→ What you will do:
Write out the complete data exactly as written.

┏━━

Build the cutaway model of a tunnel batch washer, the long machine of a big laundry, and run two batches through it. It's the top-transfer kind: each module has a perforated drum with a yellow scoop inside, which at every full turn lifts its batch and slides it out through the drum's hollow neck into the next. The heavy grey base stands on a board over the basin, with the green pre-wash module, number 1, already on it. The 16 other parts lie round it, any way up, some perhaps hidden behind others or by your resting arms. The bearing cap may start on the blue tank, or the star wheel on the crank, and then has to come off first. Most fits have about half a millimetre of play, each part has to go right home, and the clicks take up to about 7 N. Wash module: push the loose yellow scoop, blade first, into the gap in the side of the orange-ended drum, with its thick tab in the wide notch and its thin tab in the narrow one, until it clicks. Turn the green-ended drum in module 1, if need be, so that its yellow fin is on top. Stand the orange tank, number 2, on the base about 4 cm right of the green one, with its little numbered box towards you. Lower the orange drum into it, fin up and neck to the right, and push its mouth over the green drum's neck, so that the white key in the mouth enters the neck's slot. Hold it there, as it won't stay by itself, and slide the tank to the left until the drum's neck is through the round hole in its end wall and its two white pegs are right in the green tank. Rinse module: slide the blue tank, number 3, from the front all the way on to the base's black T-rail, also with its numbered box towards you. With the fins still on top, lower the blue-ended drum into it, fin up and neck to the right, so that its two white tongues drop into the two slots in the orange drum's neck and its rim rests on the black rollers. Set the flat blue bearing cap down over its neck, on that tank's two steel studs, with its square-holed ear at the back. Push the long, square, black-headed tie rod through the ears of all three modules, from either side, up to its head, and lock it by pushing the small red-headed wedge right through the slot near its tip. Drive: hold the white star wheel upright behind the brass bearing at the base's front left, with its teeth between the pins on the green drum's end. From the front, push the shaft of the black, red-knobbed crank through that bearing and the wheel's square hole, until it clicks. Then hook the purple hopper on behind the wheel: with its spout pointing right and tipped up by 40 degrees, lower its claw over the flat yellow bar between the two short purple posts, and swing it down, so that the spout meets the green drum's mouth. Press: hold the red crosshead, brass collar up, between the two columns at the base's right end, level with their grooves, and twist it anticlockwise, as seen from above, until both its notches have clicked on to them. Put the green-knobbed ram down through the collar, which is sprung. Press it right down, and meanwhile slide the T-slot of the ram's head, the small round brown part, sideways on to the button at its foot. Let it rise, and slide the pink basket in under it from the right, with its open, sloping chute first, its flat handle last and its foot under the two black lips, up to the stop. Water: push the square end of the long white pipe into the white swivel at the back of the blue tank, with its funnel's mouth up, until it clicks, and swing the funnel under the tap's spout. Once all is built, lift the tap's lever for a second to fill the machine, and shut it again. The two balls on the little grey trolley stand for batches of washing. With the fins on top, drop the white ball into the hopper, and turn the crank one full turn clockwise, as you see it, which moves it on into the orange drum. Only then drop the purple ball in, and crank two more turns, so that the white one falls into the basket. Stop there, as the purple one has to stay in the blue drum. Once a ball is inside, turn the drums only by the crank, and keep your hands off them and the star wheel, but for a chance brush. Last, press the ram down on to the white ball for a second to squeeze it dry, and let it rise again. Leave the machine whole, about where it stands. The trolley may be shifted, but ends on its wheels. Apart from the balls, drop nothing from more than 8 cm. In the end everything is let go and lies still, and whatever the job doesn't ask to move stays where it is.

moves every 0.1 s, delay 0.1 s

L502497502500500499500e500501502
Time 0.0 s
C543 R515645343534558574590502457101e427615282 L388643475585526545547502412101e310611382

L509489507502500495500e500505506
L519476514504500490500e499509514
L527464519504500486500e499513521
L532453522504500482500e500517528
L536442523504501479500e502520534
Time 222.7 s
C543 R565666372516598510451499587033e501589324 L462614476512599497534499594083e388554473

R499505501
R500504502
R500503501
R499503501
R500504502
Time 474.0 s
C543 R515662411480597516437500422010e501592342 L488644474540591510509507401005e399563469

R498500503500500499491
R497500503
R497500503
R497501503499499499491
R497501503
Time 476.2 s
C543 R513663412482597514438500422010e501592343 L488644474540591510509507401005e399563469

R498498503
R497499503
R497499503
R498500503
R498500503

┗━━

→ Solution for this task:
Build the cutaway model of a tunnel batch washer, the long machine of a big laundry, and run two batches through it. It's the top-transfer kind: each module has a perforated drum with a yellow scoop inside, which at every full turn lifts its batch and slides it out through the drum's hollow neck into the next. The heavy grey base stands on a board over the basin, with the green pre-wash module, number 1, already on it. The 16 other parts lie round it, any way up, some perhaps hidden behind others or by your resting arms. The bearing cap may start on the blue tank, or the star wheel on the crank, and then has to come off first. Most fits have about half a millimetre of play, each part has to go right home, and the clicks take up to about 7 N. Wash module: push the loose yellow scoop, blade first, into the gap in the side of the orange-ended drum, with its thick tab in the wide notch and its thin tab in the narrow one, until it clicks. Turn the green-ended drum in module 1, if need be, so that its yellow fin is on top. Stand the orange tank, number 2, on the base about 4 cm right of the green one, with its little numbered box towards you. Lower the orange drum into it, fin up and neck to the right, and push its mouth over the green drum's neck, so that the white key in the mouth enters the neck's slot. Hold it there, as it won't stay by itself, and slide the tank to the left until the drum's neck is through the round hole in its end wall and its two white pegs are right in the green tank. Rinse module: slide the blue tank, number 3, from the front all the way on to the base's black T-rail, also with its numbered box towards you. With the fins still on top, lower the blue-ended drum into it, fin up and neck to the right, so that its two white tongues drop into the two slots in the orange drum's neck and its rim rests on the black rollers. Set the flat blue bearing cap down over its neck, on that tank's two steel studs, with its square-holed ear at the back. Push the long, square, black-headed tie rod through the ears of all three modules, from either side, up to its head, and lock it by pushing the small red-headed wedge right through the slot near its tip. Drive: hold the white star wheel upright behind the brass bearing at the base's front left, with its teeth between the pins on the green drum's end. From the front, push the shaft of the black, red-knobbed crank through that bearing and the wheel's square hole, until it clicks. Then hook the purple hopper on behind the wheel: with its spout pointing right and tipped up by 40 degrees, lower its claw over the flat yellow bar between the two short purple posts, and swing it down, so that the spout meets the green drum's mouth. Press: hold the red crosshead, brass collar up, between the two columns at the base's right end, level with their grooves, and twist it anticlockwise, as seen from above, until both its notches have clicked on to them. Put the green-knobbed ram down through the collar, which is sprung. Press it right down, and meanwhile slide the T-slot of the ram's head, the small round brown part, sideways on to the button at its foot. Let it rise, and slide the pink basket in under it from the right, with its open, sloping chute first, its flat handle last and its foot under the two black lips, up to the stop. Water: push the square end of the long white pipe into the white swivel at the back of the blue tank, with its funnel's mouth up, until it clicks, and swing the funnel under the tap's spout. Once all is built, lift the tap's lever for a second to fill the machine, and shut it again. The two balls on the little grey trolley stand for batches of washing. With the fins on top, drop the white ball into the hopper, and turn the crank one full turn clockwise, as you see it, which moves it on into the orange drum. Only then drop the purple ball in, and crank two more turns, so that the white one falls into the basket. Stop there, as the purple one has to stay in the blue drum. Once a ball is inside, turn the drums only by the crank, and keep your hands off them and the star wheel, but for a chance brush. Last, press the ram down on to the white ball for a second to squeeze it dry, and let it rise again. Leave the machine whole, about where it stands. The trolley may be shifted, but ends on its wheels. Apart from the balls, drop nothing from more than 8 cm. In the end everything is let go and lies still, and whatever the job doesn't ask to move stays where it is.

moves every 0.1 s, delay 0.1 s

L502497502500500499500e500501502
Time 0.0 s
C543 R515645343534558574590502457101e427615282 L388643475585526545547502412101e310611382

L509489507502500495500e500505506
L519476514504500490500e499509514
L527464519504500486500e499513521
L532453522504500482500e500517528
L536442523504501479500e502520534
Time 222.7 s
C543 R565666372516598510451499587033e501589324 L462614476512599497534499594083e388554473

R499505501
R500504502
R500503501
R499503501
R500504502
Time 474.0 s
C543 R515662411480597516437500422010e501592342 L488644474540591510509507401005e399563469

R498500503500500499491
R497500503
R497500503
R497501503499499499491
R497501503
Time 476.2 s
C543 R513663412482597514438500422010e501592343 L488644474540591510509507401005e399563469

R498498503
R497499503
R497499503
R498500503
R498500503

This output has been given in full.